École et élitisme,  Numéro 24,  Paul Devin

Édito | « L’élite obéit aujourd’hui essentiellement à un principe de reproduction »

Les habiletés du discours républicain sur l’égalité des chances cherchent à nous faire croire à l’existence d’une équité de traitement capable de dépasser les discriminations scolaires qu’elles soient liées à l’origine sociale ou aux stéréotypes de race ou de genre. Sans doute la massification de l’accès aux études scolaires a-t-elle permis une remarquable élévation du niveau de connaissance et de qualification mais, pour autant, elle n’a guère modifié le recrutement des élites, continuant à réserver aux élèves d’origines privilégiées l’accès aux diplômes et aux emplois liés à de hautes responsabilités et à de forts revenus. L’égalité des chances n’aura pas été le vecteur de la justice sociale.

Dans un tel contexte, l’argument de la méritocratie individuelle cherche à nous convaincre que l’accès aux élites ne serait qu’affaire de travail et de volonté, voire de don ou de potentialités. Il masque mal une réalité où la mobilité sociale reste largement entravée par les origines. Nous sommes bien loin d’une composition sociale des élites qui aurait quelque ressemblance avec celle de la société entière. Pour tenter de masquer l’incapacité des choix politiques à modifier la structure même des inégalités scolaires, sont exposés, dans les discours institutionnels, les itinéraires exceptionnels de ceux qui, en dépit de leurs origines sociales modestes, finissent par accéder aux études habituellement réservées aux classes favorisées. Mais cette stratégie de « l’excellence » n’est qu’une tentative hypocrite de justification : au-delà de ces quelques exceptions brandies comme des trophées, la reproduction sociale persiste pour la quasi-totalité des élèves. L’existence de parcours singuliers et remarquables ne vient aucunement à bout d’une réalité globale d’enfermement dans une destinée scellée par des injustices qui dépassent largement la question scolaire.

Certains de nous défendront un refus radical qui conteste l’idée même d’élite, lui affirmant une nature fondamentalement contraire à l’égalité.
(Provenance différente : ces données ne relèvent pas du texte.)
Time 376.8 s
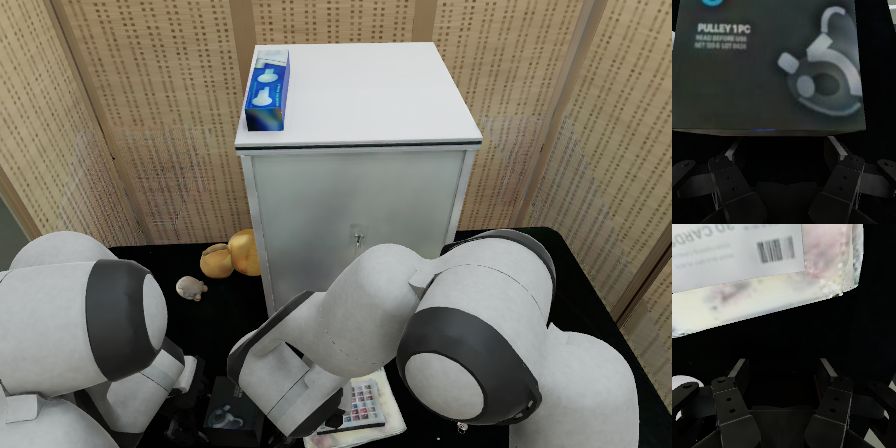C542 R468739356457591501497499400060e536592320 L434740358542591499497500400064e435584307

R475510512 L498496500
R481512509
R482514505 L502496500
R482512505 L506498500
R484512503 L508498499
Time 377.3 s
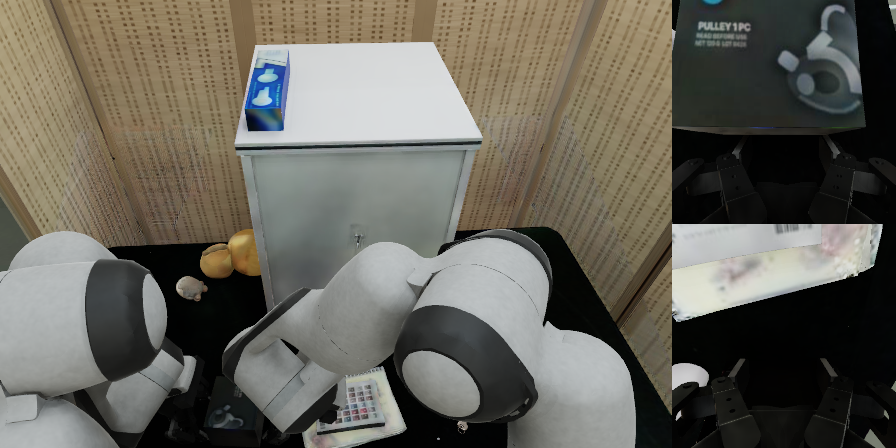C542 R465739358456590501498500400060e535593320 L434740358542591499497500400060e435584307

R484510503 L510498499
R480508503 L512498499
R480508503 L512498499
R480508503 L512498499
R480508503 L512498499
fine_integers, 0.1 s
D’autres exprimeront une vision plus modérée qui doute de la possibilité de renoncer aux élites sans pour autant faire fi des principes égalitaires. Mais nous devons, a minima, nous rejoindre sur l’analyse que, sous prétexte de la nécessité fonctionnelle de garantir qualitativement l’accès aux emplois de responsabilité, l’élite obéit aujourd’hui essentiellement à un principe de reproduction par lequel les classes dominantes entendent bien garder la maîtrise du pouvoir politique et financier.

Cela constitue d’évidence, un obstacle à concilier toute volonté élitiste avec la fonction émancipatrice de l’école qui, au-delà des emplois et des métiers auxquels elle permet d’accéder, œuvre pour que toutes et tous puissent penser et agir le monde grâce à un jugement raisonné, éclairé par les savoirs. Les perpétuels renoncements des politiques scolaires laissent de plus en plus clairement entendre que quelques savoirs fondamentaux suffisent aux citoyens ordinaires et que l’expérience culturelle n’est plus une visée indispensable du parcours scolaire de chacune et chacun. Plutôt que de se mobiliser sur quelques stratégies d’accès aux classes préparatoires pour les enfants des classes populaires, le véritable enjeu est de lutter contre l’assignation des élèves les moins favorisés à des parcours de formation pour lesquelles les obsessions patronales à préparer à l’employabilité ont fini par faire renoncer aux ambitions d’une culture scolaire capable d’émancipation sociale et intellectuelle. Nous devons craindre que la justification de l’élite se nourrisse d’une méfiance à l’égard des classes populaires jugées irrémédiablement ignorantes et donc potentiellement dangereuses. C’est pourquoi nous voulons lui préférer une école égalitaire et émancipatrice qui garantit à chacun ses choix d’orientation et de vie, sans hiérarchisation.